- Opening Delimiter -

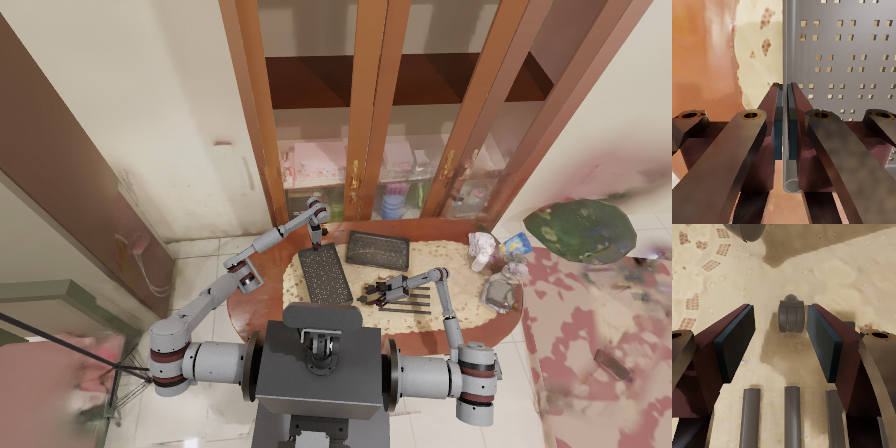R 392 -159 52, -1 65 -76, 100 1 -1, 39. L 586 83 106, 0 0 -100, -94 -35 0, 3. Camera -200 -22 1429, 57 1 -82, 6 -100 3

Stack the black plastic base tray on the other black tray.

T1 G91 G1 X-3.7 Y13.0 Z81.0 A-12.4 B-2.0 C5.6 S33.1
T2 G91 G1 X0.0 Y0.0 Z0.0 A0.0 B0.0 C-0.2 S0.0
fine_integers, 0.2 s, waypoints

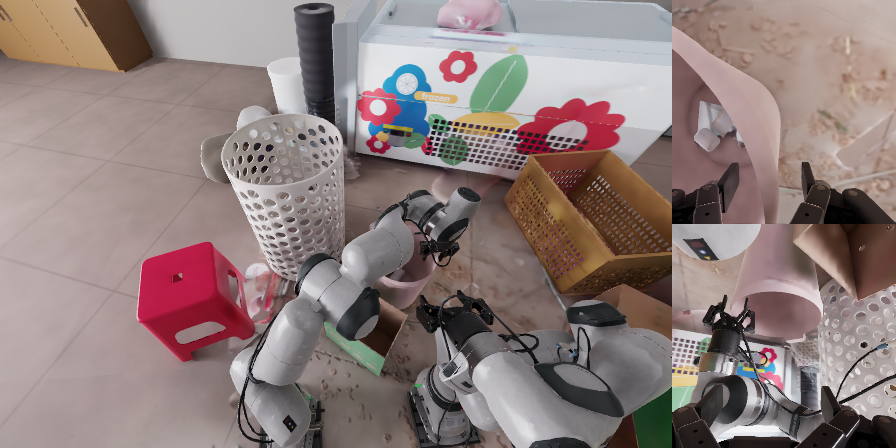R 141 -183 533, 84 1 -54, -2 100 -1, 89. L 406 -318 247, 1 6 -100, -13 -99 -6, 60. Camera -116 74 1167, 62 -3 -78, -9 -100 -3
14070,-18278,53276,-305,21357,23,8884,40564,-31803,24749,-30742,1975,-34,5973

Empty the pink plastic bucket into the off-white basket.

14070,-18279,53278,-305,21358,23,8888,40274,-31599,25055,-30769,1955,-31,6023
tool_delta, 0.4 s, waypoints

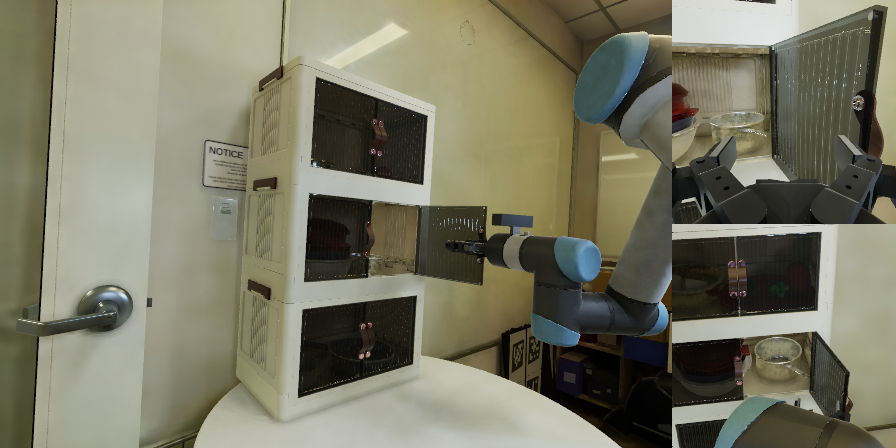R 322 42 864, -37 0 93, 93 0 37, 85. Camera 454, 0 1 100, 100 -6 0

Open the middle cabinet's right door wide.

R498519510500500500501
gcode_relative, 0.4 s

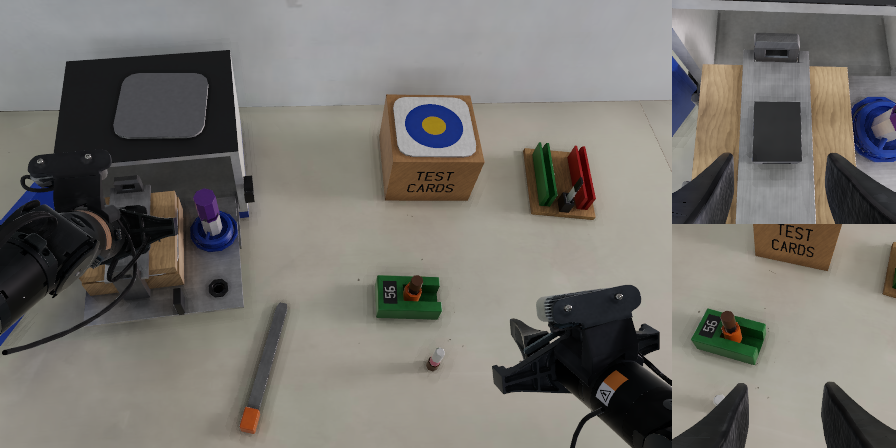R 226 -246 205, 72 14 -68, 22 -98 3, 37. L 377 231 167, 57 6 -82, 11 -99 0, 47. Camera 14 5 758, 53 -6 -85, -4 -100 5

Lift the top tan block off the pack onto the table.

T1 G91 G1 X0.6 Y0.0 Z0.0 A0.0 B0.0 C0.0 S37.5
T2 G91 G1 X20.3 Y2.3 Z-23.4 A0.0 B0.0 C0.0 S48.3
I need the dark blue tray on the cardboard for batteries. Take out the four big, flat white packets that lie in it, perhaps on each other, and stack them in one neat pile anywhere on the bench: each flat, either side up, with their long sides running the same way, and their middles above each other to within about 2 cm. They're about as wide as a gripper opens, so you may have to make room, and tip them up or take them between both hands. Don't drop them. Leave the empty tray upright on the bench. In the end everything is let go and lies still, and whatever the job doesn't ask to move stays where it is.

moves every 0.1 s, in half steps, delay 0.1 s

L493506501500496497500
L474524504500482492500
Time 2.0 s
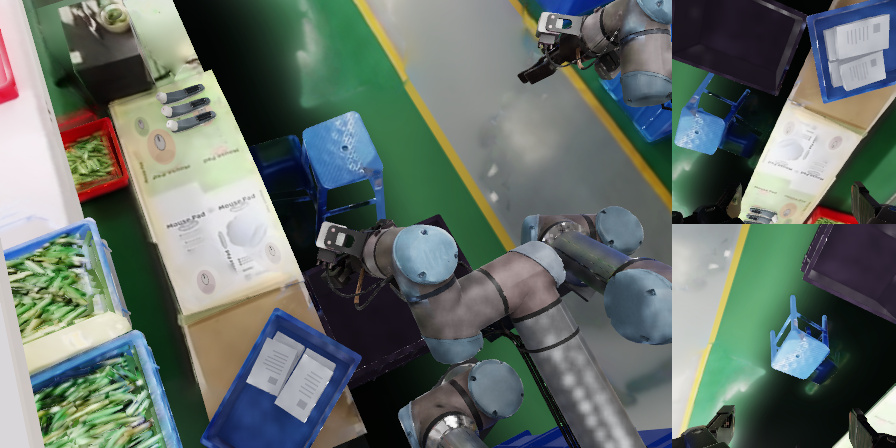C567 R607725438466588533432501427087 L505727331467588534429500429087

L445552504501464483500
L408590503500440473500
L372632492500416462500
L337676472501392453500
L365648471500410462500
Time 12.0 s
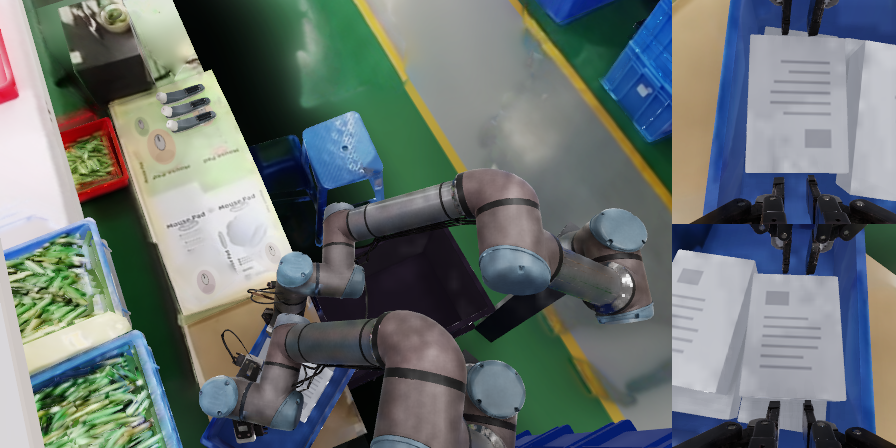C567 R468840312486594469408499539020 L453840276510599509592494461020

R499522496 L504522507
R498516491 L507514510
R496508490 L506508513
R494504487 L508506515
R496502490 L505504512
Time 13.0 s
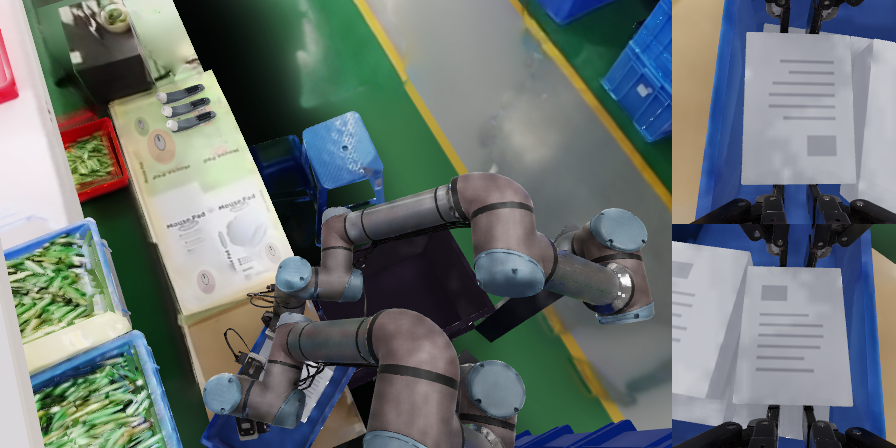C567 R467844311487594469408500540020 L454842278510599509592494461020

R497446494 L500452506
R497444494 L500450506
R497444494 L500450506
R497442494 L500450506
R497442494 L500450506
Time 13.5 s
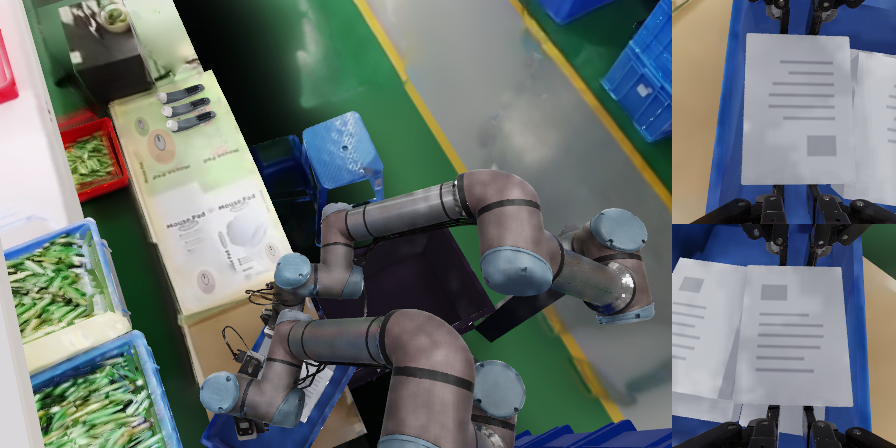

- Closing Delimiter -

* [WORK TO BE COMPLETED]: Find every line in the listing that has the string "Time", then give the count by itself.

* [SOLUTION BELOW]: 4